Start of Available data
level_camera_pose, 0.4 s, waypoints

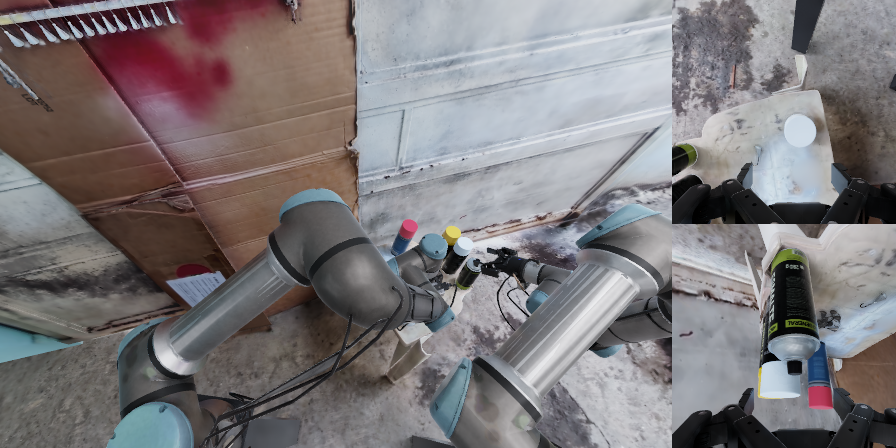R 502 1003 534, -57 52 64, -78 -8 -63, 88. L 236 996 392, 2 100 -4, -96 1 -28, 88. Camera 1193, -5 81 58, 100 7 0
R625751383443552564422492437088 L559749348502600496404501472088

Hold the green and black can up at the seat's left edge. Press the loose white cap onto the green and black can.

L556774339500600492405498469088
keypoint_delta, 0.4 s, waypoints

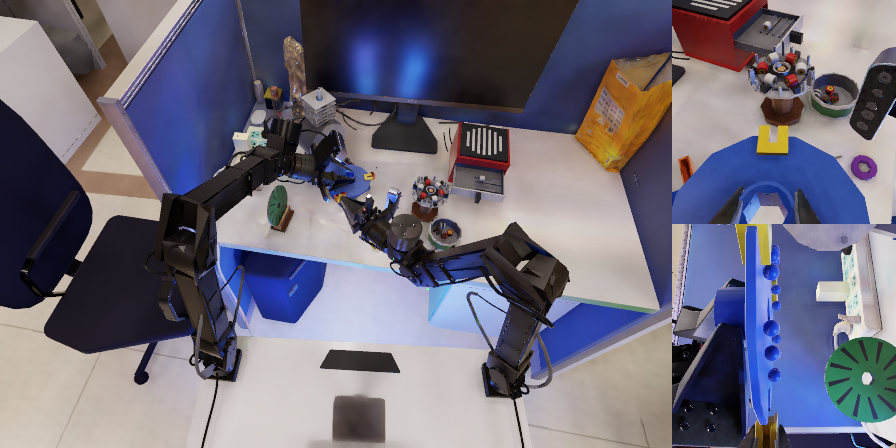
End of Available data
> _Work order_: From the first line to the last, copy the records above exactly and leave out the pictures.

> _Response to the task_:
level_camera_pose, 0.4 s, waypoints

R 502 1003 534, -57 52 64, -78 -8 -63, 88. L 236 996 392, 2 100 -4, -96 1 -28, 88. Camera 1193, -5 81 58, 100 7 0
R625751383443552564422492437088 L559749348502600496404501472088

Hold the green and black can up at the seat's left edge. Press the loose white cap onto the green and black can.

L556774339500600492405498469088
keypoint_delta, 0.4 s, waypoints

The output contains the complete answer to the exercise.